College leaders are calling their employees back to campus. Human-resources offices are developing new telecommuting policies. And a consensus is emerging, among employees and their managers: Remote work — or at least more flexibility — is becoming a key tool for attracting and retaining staff.
It’s a major shift from pre-pandemic operations on college campuses, workplaces deeply rooted in a sense of place. But employees across the country are saying they are as productive — and sometimes more — without long commutes and inflexible hours. They don’t want to turn back the clock to 2019.
The stakes for recruitment and retention are high as colleges revise their policies for staff, particularly in competitive fields like technology and cybersecurity. Many higher-education staff members are considering leaving their positions as colleges are calling them back to the office. Some already have.
Jon-Stephen Stansel felt productive in the first months of remote work at the University of Central Arkansas. He had long hours as a digital-media specialist, especially after the campus initially shut down last year, but he felt that his performance was solid and that working remotely was a natural fit for his role. “My job’s online,” he said. “I’m used to that.”

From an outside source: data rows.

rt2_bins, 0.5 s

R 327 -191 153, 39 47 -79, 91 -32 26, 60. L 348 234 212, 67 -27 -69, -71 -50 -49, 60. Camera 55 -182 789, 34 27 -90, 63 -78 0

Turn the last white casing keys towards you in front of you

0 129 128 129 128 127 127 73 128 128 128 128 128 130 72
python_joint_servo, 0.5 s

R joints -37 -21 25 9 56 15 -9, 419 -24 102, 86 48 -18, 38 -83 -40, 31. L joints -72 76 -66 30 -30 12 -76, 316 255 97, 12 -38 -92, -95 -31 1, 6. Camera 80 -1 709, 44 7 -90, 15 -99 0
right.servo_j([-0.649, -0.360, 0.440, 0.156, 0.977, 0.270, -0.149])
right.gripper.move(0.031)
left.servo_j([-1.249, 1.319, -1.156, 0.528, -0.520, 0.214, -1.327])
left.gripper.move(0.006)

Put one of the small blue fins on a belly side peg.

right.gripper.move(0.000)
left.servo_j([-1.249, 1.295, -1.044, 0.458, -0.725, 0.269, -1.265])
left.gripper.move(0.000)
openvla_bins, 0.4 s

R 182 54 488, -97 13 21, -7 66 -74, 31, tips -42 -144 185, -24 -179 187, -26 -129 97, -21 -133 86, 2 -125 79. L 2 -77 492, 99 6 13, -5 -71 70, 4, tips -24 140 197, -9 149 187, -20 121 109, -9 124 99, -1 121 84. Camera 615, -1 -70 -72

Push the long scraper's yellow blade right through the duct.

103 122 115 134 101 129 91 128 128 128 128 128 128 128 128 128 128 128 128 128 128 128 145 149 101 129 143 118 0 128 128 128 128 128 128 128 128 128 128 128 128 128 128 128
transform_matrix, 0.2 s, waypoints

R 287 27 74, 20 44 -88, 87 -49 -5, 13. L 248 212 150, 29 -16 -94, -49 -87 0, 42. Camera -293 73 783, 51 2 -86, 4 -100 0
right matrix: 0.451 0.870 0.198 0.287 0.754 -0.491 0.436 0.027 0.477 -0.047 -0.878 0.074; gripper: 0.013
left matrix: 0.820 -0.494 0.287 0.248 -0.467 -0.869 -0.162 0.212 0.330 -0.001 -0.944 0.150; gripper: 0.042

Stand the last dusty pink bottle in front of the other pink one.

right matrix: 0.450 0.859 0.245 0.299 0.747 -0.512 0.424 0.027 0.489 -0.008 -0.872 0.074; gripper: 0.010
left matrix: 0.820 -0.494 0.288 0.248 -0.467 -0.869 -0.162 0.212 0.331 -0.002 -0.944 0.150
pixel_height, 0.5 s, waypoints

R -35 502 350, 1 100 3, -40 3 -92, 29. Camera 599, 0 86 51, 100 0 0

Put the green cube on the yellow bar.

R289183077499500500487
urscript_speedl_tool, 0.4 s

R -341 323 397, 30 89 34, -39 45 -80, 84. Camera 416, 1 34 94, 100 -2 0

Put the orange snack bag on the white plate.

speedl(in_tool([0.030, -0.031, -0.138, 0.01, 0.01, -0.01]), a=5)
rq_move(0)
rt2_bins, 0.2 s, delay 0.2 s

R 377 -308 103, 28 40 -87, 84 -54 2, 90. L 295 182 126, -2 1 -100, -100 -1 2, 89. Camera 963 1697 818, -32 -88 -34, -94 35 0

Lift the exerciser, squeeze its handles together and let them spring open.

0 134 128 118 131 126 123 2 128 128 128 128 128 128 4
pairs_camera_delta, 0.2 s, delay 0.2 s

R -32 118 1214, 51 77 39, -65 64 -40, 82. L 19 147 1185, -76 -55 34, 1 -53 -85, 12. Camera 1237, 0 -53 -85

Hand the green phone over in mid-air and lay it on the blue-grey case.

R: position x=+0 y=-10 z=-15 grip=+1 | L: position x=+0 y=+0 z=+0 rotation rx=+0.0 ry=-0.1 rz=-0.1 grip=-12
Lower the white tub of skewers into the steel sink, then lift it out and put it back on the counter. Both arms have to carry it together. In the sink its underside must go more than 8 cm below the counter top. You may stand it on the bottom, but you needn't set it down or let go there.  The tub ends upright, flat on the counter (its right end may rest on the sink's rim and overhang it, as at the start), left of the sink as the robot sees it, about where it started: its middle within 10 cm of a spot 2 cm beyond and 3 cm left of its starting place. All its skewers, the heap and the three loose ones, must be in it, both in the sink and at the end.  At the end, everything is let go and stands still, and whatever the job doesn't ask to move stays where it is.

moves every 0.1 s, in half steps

He said he tried to be a team player when, in the fall of 2020, he was asked to return to the office, even though it felt “a little ridiculous” to take virtual meetings from closed-door private offices. But he drew a line when his team was moved to an open-office floor plan, he said, well before vaccines were available. (A university spokesperson, Fredricka Sharkey, told The Chronicle plexiglass divided workstations in Stansel’s office, and social distancing and masking were required.)
Stansel said he asked colleagues why this was necessary and “couldn’t get a direct answer.” It signaled to him that campus leaders “value me being in a chair for eight hours a day over the output of my work.” He took it as a sign to move on and put in his two-weeks notice in January. Now, he works freelance, including for Amazon Prime Video.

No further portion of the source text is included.